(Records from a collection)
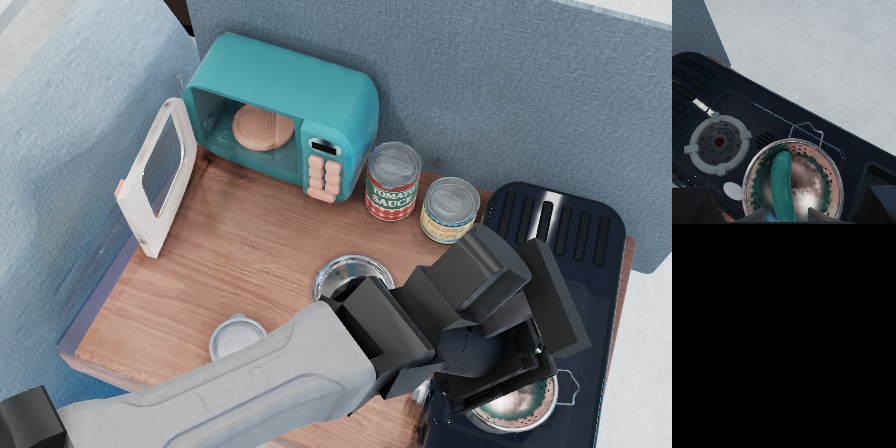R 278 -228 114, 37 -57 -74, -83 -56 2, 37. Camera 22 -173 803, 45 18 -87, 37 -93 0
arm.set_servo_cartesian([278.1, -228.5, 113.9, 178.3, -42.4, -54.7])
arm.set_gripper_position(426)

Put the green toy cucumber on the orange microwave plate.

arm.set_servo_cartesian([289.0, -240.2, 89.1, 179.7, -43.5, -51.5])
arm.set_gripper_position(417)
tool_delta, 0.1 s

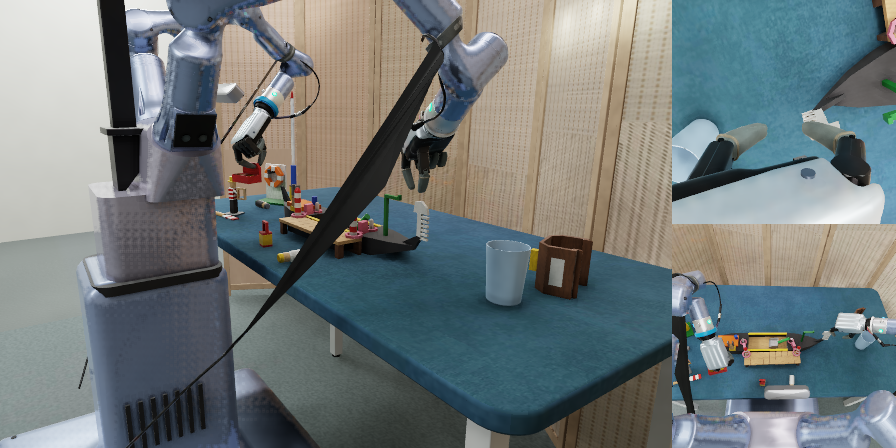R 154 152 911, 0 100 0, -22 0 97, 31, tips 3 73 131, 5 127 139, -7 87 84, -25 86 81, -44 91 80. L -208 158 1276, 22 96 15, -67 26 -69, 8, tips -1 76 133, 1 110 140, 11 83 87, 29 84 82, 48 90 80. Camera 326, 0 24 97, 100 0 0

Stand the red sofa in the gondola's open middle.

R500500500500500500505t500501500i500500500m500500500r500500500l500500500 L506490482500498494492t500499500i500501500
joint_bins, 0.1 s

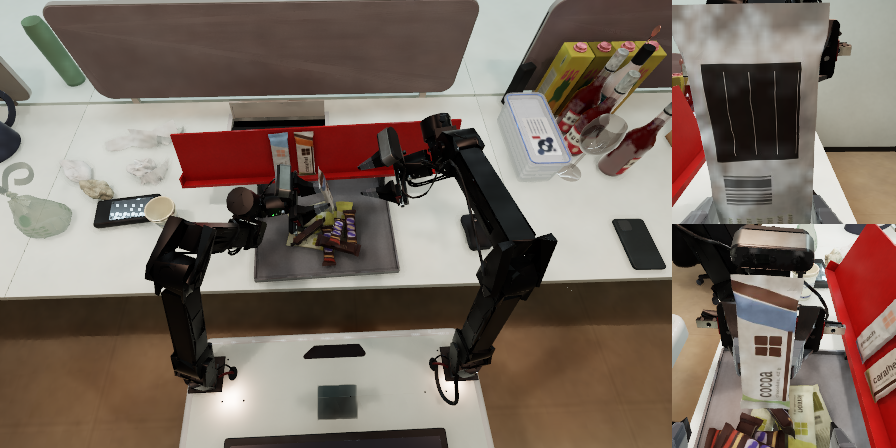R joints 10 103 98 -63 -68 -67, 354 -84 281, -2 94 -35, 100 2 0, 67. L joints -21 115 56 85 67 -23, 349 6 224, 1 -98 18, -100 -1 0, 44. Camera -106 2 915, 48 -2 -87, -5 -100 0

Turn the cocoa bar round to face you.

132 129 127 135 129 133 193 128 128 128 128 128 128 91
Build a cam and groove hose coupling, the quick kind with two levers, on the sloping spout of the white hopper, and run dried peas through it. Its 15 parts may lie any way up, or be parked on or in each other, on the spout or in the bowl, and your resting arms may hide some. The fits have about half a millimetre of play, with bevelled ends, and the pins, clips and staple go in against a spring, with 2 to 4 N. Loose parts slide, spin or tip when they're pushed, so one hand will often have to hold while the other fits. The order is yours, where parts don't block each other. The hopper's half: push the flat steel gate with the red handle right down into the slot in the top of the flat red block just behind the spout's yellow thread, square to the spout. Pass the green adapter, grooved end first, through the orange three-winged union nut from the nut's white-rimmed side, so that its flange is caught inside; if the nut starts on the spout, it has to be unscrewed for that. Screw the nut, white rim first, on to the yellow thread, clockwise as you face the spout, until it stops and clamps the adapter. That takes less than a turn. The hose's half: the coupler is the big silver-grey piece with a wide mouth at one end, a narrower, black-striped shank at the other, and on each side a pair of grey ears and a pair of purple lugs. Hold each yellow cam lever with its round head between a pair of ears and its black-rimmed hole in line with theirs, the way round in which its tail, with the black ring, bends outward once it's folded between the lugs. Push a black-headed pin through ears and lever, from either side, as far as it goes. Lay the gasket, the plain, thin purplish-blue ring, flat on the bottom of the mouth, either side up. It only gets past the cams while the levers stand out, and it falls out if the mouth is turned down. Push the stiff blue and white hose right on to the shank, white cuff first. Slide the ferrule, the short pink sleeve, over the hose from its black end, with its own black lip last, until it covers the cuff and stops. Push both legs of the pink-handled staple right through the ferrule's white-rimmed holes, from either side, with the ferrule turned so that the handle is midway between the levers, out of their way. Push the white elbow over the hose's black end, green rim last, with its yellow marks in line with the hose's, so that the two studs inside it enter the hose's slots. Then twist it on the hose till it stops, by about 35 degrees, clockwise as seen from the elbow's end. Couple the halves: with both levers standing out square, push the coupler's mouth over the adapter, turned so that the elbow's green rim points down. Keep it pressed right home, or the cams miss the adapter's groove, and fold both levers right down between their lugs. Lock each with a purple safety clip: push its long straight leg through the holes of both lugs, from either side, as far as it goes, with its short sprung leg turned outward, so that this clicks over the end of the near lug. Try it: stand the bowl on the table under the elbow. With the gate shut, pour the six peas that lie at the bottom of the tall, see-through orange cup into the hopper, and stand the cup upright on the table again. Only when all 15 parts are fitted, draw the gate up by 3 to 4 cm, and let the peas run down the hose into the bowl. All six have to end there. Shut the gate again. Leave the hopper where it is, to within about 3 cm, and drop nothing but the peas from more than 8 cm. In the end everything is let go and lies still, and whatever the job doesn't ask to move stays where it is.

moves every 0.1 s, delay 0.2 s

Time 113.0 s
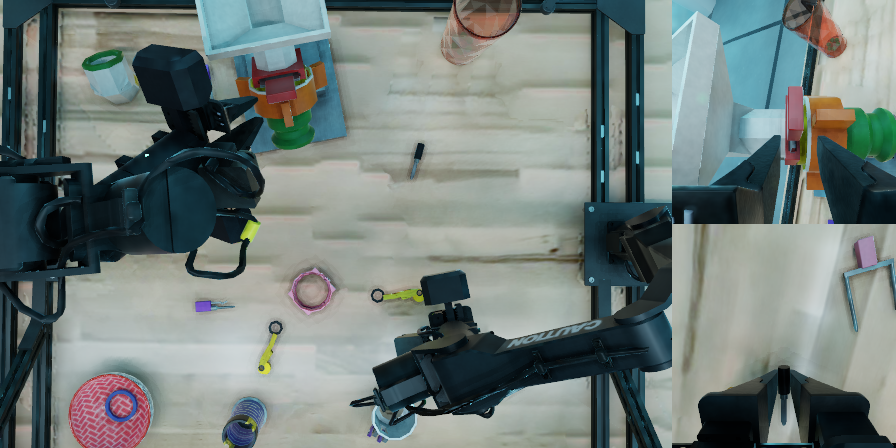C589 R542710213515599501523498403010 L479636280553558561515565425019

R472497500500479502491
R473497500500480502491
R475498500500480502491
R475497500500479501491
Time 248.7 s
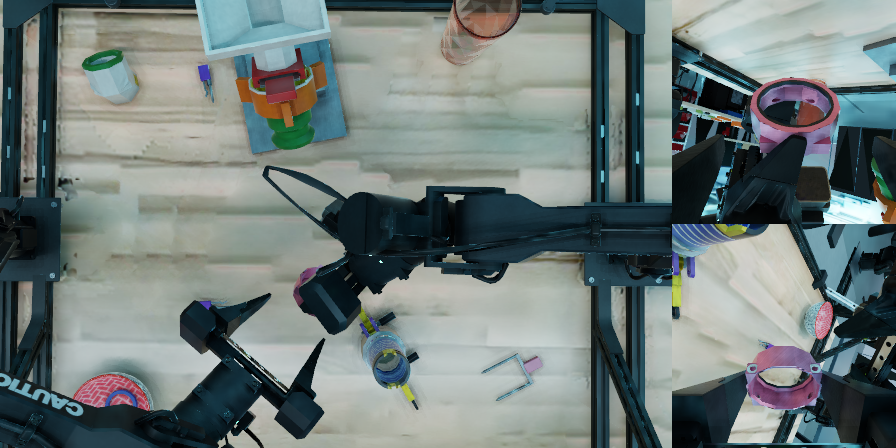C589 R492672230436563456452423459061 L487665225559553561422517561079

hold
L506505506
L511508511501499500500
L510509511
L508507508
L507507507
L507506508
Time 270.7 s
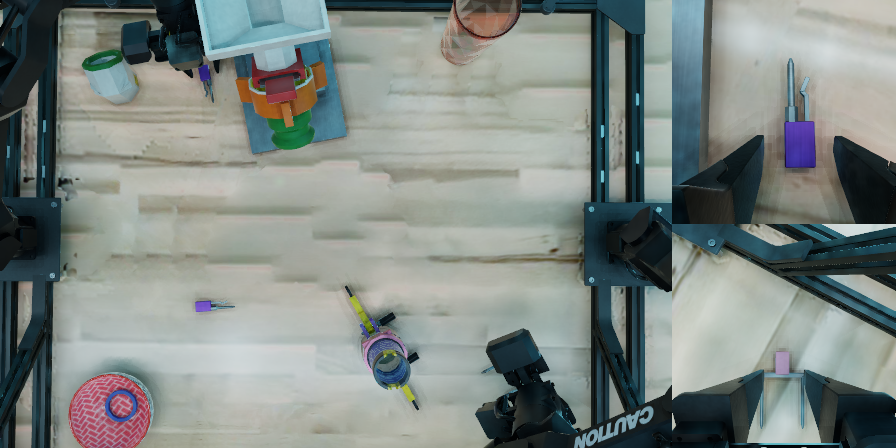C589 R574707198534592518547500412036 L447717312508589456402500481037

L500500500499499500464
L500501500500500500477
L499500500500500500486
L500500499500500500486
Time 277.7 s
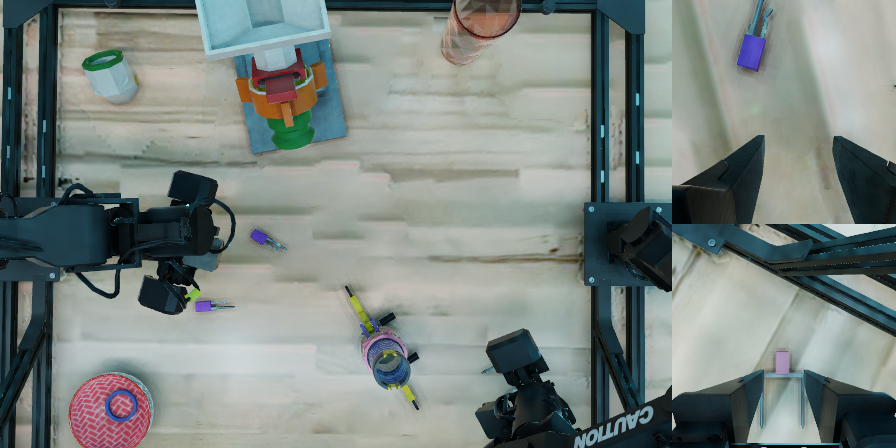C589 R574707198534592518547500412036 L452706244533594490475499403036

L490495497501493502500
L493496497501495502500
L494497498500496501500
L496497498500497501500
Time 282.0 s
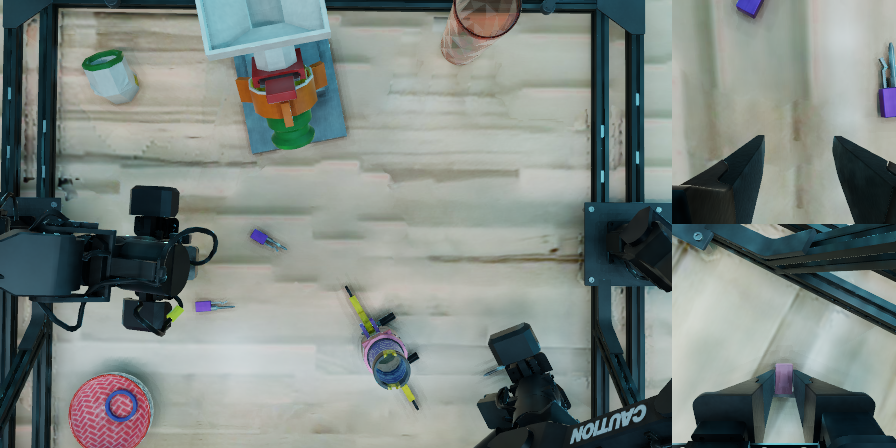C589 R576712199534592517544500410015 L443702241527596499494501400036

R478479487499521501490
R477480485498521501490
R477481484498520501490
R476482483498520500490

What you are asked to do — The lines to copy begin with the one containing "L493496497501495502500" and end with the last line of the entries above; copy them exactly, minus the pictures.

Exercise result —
L493496497501495502500
L494497498500496501500
L496497498500497501500
Time 282.0 s
C589 R576712199534592517544500410015 L443702241527596499494501400036

R478479487499521501490
R477480485498521501490
R477481484498520501490
R476482483498520500490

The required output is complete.